Palapsalta vitellina

Scientific classification
- Kingdom: Animalia
- Phylum: Arthropoda
- Clade: Pancrustacea
- Class: Insecta
- Order: Hemiptera
- Suborder: Auchenorrhyncha
- Family: Cicadidae
- Genus: Palapsalta
- Species: P. vitellina
- Binomial name: Palapsalta vitellina (Ewart, 1989)
- Synonyms: Pauropsalta vitellinus Ewart, 1989;

= Palapsalta vitellina =

- Genus: Palapsalta
- Species: vitellina
- Authority: (Ewart, 1989)
- Synonyms: Pauropsalta vitellinus

Species of cicada

Palapsalta vitellina is a species of cicada, also known as the eastern river tree-buzzer, in the true cicada family, Cicadettinae subfamily and Cicadettini tribe.

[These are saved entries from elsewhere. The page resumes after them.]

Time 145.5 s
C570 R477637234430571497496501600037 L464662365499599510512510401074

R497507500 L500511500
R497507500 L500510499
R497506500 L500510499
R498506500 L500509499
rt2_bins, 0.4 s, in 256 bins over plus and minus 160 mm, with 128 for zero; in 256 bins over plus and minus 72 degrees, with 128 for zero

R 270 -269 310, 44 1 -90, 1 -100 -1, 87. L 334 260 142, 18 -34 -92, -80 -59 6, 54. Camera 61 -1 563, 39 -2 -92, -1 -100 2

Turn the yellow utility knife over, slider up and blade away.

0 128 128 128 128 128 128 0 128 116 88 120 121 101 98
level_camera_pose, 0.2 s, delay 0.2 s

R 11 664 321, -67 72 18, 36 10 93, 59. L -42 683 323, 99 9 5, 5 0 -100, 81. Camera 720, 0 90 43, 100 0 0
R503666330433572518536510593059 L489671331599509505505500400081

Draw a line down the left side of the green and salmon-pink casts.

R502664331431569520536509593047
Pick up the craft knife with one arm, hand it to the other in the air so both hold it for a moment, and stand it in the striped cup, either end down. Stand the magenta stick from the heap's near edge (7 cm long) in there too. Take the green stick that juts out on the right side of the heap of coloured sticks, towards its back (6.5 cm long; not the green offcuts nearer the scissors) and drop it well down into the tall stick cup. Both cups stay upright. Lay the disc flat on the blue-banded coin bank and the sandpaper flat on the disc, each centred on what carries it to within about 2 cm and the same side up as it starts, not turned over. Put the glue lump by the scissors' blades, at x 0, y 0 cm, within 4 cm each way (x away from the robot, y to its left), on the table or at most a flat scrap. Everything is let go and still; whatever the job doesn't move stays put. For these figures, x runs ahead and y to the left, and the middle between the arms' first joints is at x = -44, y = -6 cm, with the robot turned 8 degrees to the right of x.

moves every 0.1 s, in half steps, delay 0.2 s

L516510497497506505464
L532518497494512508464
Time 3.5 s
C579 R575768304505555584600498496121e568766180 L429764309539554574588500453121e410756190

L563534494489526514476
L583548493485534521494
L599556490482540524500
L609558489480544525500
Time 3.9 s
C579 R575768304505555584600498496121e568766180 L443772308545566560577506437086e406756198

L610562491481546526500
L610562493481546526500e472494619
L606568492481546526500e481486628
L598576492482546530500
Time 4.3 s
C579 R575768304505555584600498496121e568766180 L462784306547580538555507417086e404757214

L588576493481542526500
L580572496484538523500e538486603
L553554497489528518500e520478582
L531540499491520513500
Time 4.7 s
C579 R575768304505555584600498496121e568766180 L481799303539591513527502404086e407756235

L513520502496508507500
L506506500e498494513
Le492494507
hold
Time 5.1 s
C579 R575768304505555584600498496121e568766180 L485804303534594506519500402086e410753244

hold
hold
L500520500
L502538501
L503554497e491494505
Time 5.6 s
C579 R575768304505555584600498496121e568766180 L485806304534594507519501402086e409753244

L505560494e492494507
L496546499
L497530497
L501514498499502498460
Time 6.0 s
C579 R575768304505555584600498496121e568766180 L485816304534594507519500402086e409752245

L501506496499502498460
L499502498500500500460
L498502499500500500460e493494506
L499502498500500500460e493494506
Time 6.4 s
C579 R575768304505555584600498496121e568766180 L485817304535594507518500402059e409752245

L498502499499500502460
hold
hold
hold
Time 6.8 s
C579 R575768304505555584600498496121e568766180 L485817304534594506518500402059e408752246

It is endemic to Australia. It was described in 1989 by Australian entomologist Anthony Ewart.

==Etymology==
The specific epithet vitellina is derived from Latin vitellinus (yellow, as in the yolk of an egg), with reference to body colouration.

==Description==
The length of the forewing is 21–26 mm.

==Distribution and habitat==
The species is widespread in Queensland, from Cardwell west to Julia Creek and south to Lemontree. Associated habitats include open eucalypt forest bordering inland rivers, swamps and open grassland, as well as on ridgetops.

==Behaviour==
Adult males may be heard from November to February, clinging to the upper branches of eucalypts, uttering sharp, repetitive, double-chirping calls.